The append/consume pair should be replaced by an API that simply exposes the GDS, and the full range of associated operations, and requires hardware without a GDS to emulate it with memory, which is what they’re already doing anyway to make the global counter stuff work. If we had the ability to do things to the GDS other than simple increment/decrement, we’d have a lot more flexibility. Those spurious extra waves I complained about might still need to be there but at least it would be clear why they were there, and we could even optimize them by having the rounding shader pull directly from GDS, instead of requiring a round trip through the cache.

The Metal Model

If you’re not familiar with the metal shading language, I’d encourage you to have a look, because it’s very different, and closer in some ways to what I think we want. Here’s an HLSL compute shader that calculates transformed triangle normals:

cbuffer Globals
{
     float3x3 mXForm;
     uint BaseIndex;
     uint BaseVertex;
};
 
Buffer<float3> VertexBuffer;
Buffer<uint> IndexBuffer;
RWBuffer<float3> Out;
 
[numthreads(64,1,1)]
void main( uint3 tid : SV_DispatchThreadID )
{
	uint i0   = IndexBuffer[ BaseIndex + 3*tid ];
	uint i1   = IndexBuffer[ BaseIndex + 3*tid+1 ];
	uint i2   = IndexBuffer[ BaseIndex + 3*tid+2 ];
	float3 v0 = VertexBuffer[BaseVertex+i0];
	float3 v1 = VertexBuffer[BaseVertex+i1];
	float3 v2 = VertexBuffer[BaseVertex+i2];
	Out[tid] = normalize( mul( mXForm, cross( v1-v0, v2-v0 ) ));
}

Here is corresponding metal code:

// DISCLAIMER:  This has not been test-compiled
struct Globals
{
   float3x3 mXForm;
   uint BaseVertex;
   uint BaseIndex;
};
 
kernel void
calc_normals(const device float3 *VertexBuffer [[ buffer(0) ]],
 			 const device uint *IndexBuffer [[ buffer(1) ]],
 			 const constant Globals *Globals [[buffer(2) ]],
 		         device float4* Out[[ buffer(3) ]],
 	                 uint tid [[ thread_position_in_grid ]])
{
	uint BaseVertex = Globals->BaseVertex;
	uint BaseIndex = Globals->BaseIndex;
	uint i0   = IndexBuffer[ BaseIndex + 3*tid ];
	uint i1   = IndexBuffer[ BaseIndex + 3*tid+1 ];
	uint i2   = IndexBuffer[ BaseIndex + 3*tid+2 ];
	float3 v0 = VertexBuffer[BaseVertex + i0];
	float3 v1 = VertexBuffer[BaseVertex + i1];
	float3 v2 = VertexBuffer[BaseVertex + i2];
	Out[tid] = normalize(cross( v1-v0, v2-v0 ));	
}

The key differences are these:

  1. There are no “globals”. Everything is passed to the entrypoint function as a pointer and referenced from there. This flies in the face of established shader programming idioms, and makes source to source translation difficult, but not impossible. In order to deal with it in a translator you basically need to walk the call graph and inline everything during translation. You need to do that anyway in order to generate resource binding information. I understand why they did this but I don’t think it’s beneficial, just different.

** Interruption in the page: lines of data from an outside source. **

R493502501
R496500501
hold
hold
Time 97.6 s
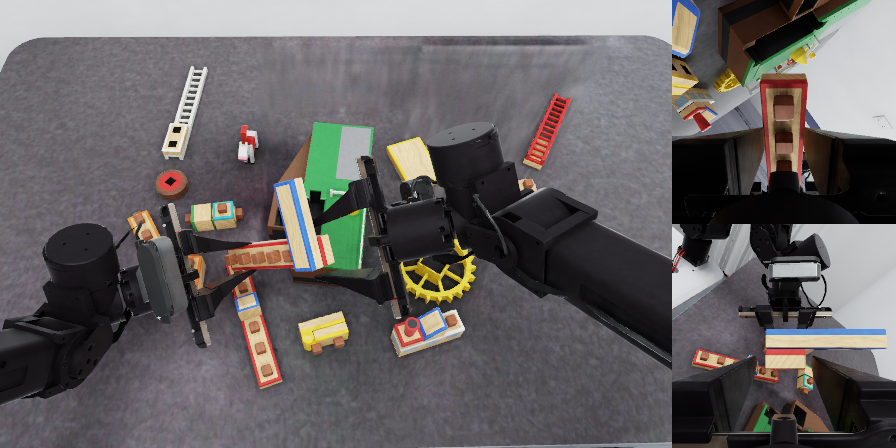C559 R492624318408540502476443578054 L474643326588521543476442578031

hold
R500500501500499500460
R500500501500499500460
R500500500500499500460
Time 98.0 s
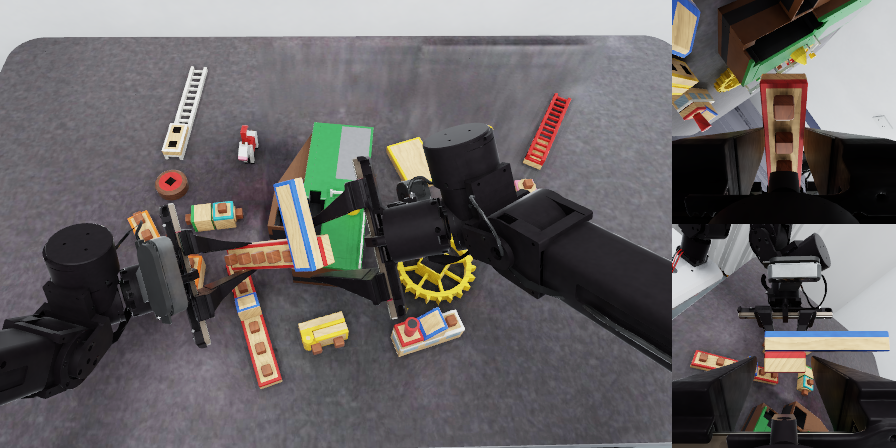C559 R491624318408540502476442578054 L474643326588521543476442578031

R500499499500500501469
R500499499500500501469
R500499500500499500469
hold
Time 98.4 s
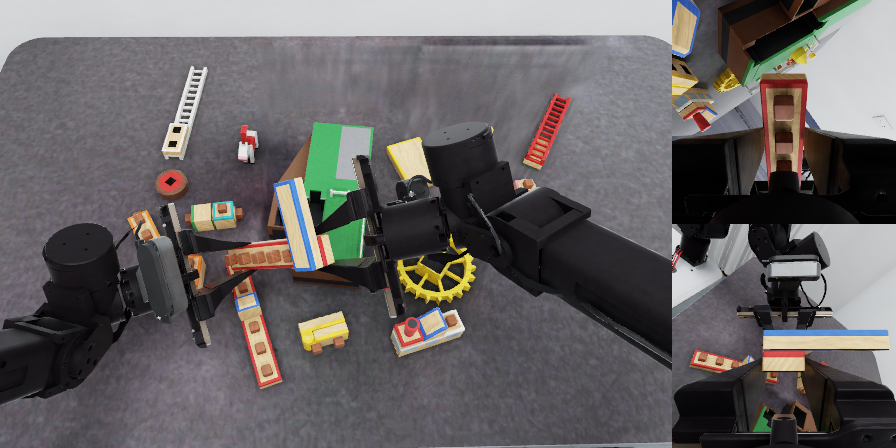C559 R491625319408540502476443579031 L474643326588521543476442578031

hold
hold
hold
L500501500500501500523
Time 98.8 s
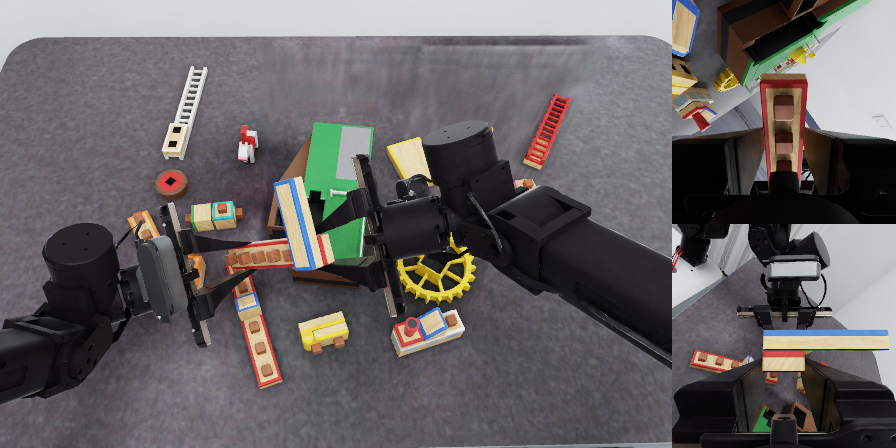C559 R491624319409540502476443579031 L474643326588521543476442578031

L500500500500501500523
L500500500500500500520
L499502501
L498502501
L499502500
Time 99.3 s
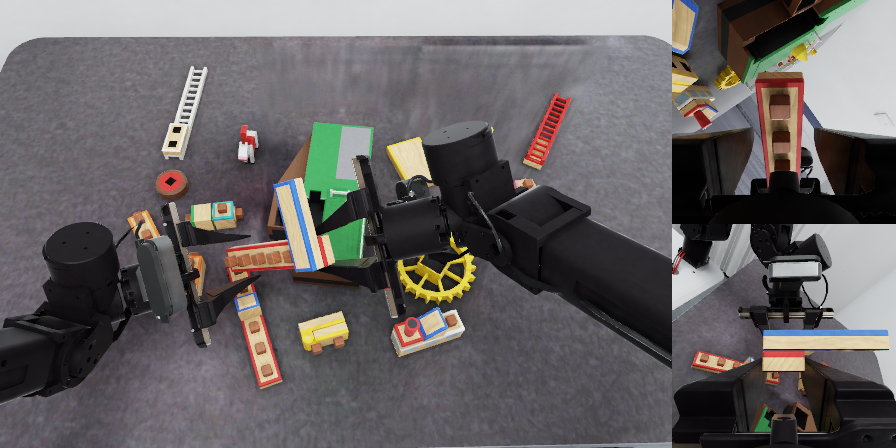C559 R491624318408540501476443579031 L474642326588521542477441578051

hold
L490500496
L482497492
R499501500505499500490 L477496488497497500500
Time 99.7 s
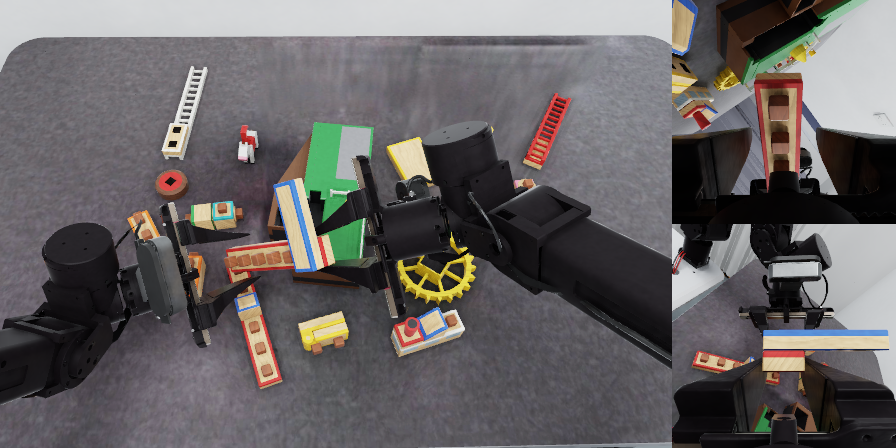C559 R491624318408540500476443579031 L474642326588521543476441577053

  2. Constant buffers and device buffers are treated exactly the same way, using pointers, and the pointers are exactly like the pointers we’re used to in C, except that they’re qualified with a particular address space. The choice of address space is entirely up to the app, based on the expected frequency of update and access. Things that are always uniform across a thread group should be put into ‘constant’ address space. Things that will vary should be in the ‘device’ address space. Constant and device buffers are otherwise exactly the same, and are bound the same at the API. There is one wrinkle: On OSX, the two buffer types have different alignment requirements for binding, because the obstinate vendor’s hardware needs them 256-byte aligned and Apple didn’t put their foot down and force them to emulate the more sensible iOS requirement.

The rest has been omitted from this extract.